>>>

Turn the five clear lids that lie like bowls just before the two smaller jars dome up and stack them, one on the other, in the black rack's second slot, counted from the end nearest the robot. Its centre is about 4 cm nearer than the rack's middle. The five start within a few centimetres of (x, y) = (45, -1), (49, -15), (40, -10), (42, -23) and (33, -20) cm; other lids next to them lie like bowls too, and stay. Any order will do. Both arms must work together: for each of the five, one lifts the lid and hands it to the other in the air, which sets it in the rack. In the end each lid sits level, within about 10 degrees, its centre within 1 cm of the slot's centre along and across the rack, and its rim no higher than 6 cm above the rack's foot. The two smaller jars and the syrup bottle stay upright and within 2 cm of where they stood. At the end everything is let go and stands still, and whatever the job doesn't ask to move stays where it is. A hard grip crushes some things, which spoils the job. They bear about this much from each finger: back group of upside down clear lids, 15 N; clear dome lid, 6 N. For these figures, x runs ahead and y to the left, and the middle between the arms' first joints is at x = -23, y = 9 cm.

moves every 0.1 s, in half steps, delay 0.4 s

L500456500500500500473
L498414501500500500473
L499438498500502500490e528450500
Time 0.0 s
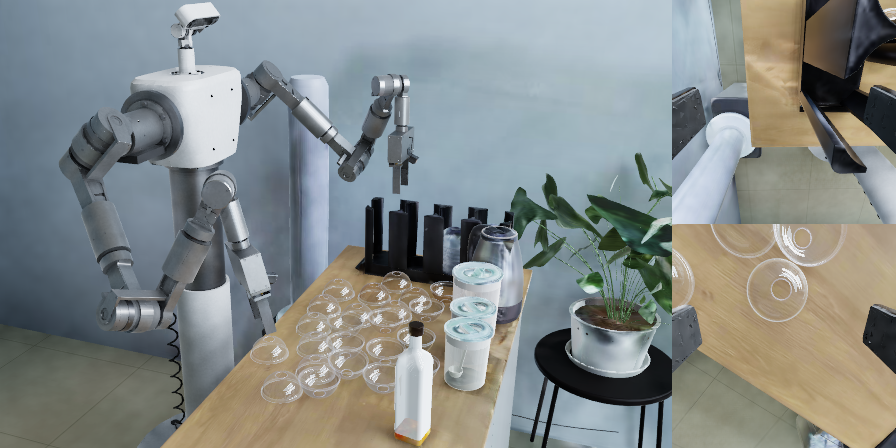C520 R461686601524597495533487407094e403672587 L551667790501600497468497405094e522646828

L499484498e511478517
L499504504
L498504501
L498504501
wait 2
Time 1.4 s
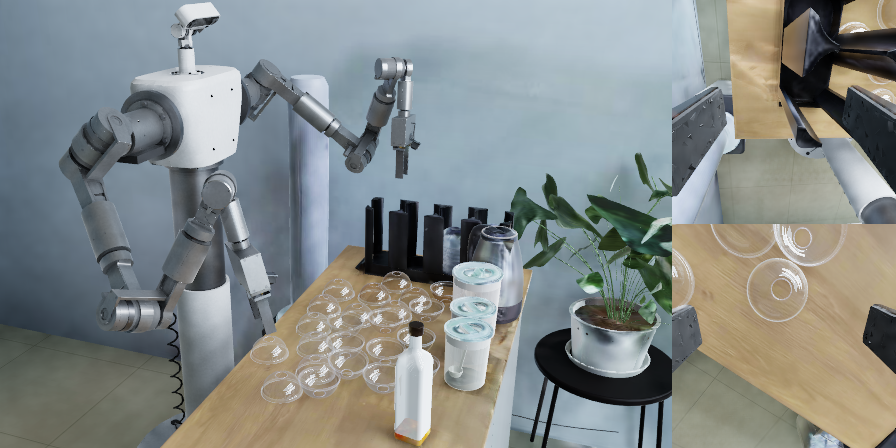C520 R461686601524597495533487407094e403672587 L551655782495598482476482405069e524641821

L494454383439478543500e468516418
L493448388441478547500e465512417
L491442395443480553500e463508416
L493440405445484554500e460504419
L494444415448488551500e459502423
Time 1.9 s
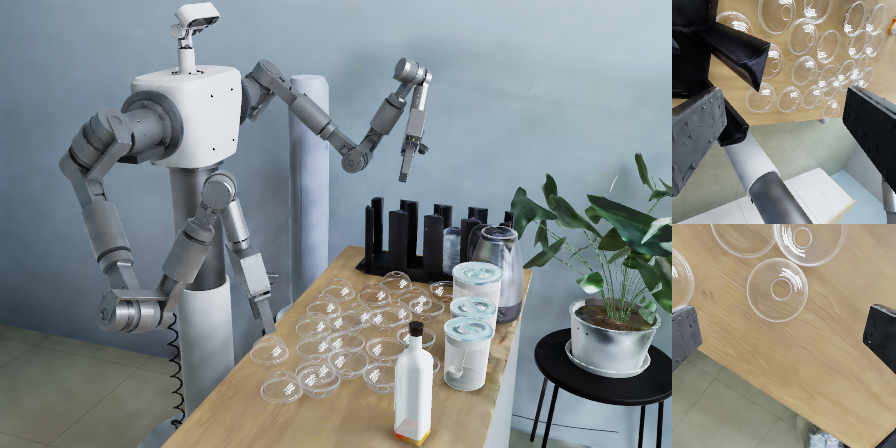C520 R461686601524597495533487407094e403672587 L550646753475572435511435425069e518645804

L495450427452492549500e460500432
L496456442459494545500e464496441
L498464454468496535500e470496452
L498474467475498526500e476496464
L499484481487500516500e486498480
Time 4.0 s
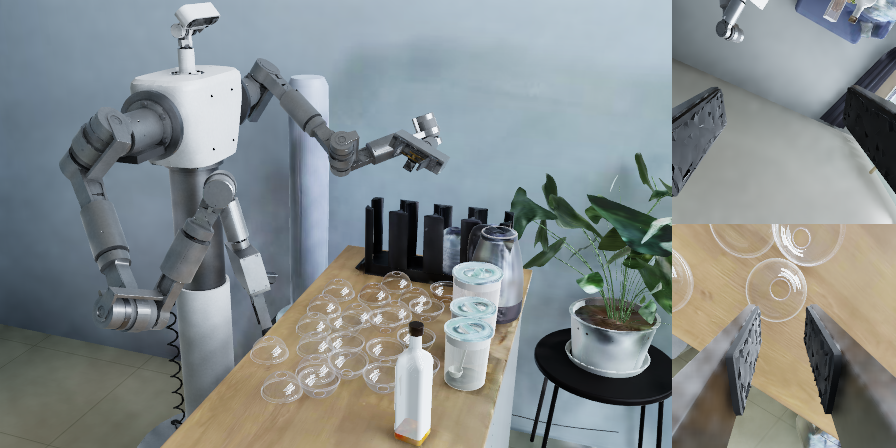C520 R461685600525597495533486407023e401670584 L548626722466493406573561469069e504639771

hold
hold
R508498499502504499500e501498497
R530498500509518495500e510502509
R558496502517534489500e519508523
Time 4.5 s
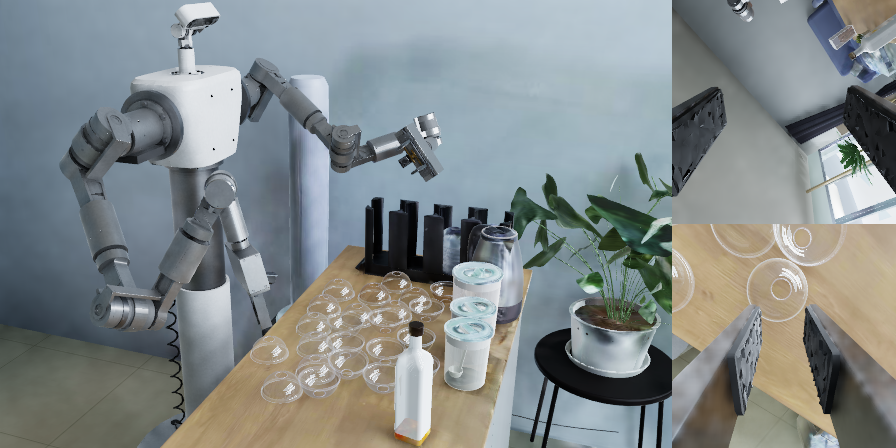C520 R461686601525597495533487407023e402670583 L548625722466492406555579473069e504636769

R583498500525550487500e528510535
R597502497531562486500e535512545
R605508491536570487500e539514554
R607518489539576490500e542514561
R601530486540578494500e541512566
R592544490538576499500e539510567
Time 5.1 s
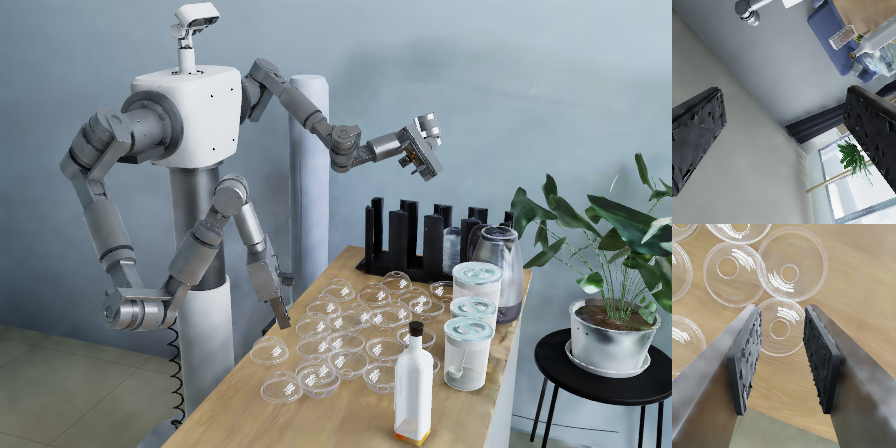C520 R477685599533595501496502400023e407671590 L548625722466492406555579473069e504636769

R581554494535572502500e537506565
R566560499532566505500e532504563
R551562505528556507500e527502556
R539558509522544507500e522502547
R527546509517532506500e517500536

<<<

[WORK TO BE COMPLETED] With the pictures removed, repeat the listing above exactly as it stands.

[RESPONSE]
Turn the five clear lids that lie like bowls just before the two smaller jars dome up and stack them, one on the other, in the black rack's second slot, counted from the end nearest the robot. Its centre is about 4 cm nearer than the rack's middle. The five start within a few centimetres of (x, y) = (45, -1), (49, -15), (40, -10), (42, -23) and (33, -20) cm; other lids next to them lie like bowls too, and stay. Any order will do. Both arms must work together: for each of the five, one lifts the lid and hands it to the other in the air, which sets it in the rack. In the end each lid sits level, within about 10 degrees, its centre within 1 cm of the slot's centre along and across the rack, and its rim no higher than 6 cm above the rack's foot. The two smaller jars and the syrup bottle stay upright and within 2 cm of where they stood. At the end everything is let go and stands still, and whatever the job doesn't ask to move stays where it is. A hard grip crushes some things, which spoils the job. They bear about this much from each finger: back group of upside down clear lids, 15 N; clear dome lid, 6 N. For these figures, x runs ahead and y to the left, and the middle between the arms' first joints is at x = -23, y = 9 cm.

moves every 0.1 s, in half steps, delay 0.4 s

L500456500500500500473
L498414501500500500473
L499438498500502500490e528450500
Time 0.0 s
C520 R461686601524597495533487407094e403672587 L551667790501600497468497405094e522646828

L499484498e511478517
L499504504
L498504501
L498504501
wait 2
Time 1.4 s
C520 R461686601524597495533487407094e403672587 L551655782495598482476482405069e524641821

L494454383439478543500e468516418
L493448388441478547500e465512417
L491442395443480553500e463508416
L493440405445484554500e460504419
L494444415448488551500e459502423
Time 1.9 s
C520 R461686601524597495533487407094e403672587 L550646753475572435511435425069e518645804

L495450427452492549500e460500432
L496456442459494545500e464496441
L498464454468496535500e470496452
L498474467475498526500e476496464
L499484481487500516500e486498480
Time 4.0 s
C520 R461685600525597495533486407023e401670584 L548626722466493406573561469069e504639771

hold
hold
R508498499502504499500e501498497
R530498500509518495500e510502509
R558496502517534489500e519508523
Time 4.5 s
C520 R461686601525597495533487407023e402670583 L548625722466492406555579473069e504636769

R583498500525550487500e528510535
R597502497531562486500e535512545
R605508491536570487500e539514554
R607518489539576490500e542514561
R601530486540578494500e541512566
R592544490538576499500e539510567
Time 5.1 s
C520 R477685599533595501496502400023e407671590 L548625722466492406555579473069e504636769

R581554494535572502500e537506565
R566560499532566505500e532504563
R551562505528556507500e527502556
R539558509522544507500e522502547
R527546509517532506500e517500536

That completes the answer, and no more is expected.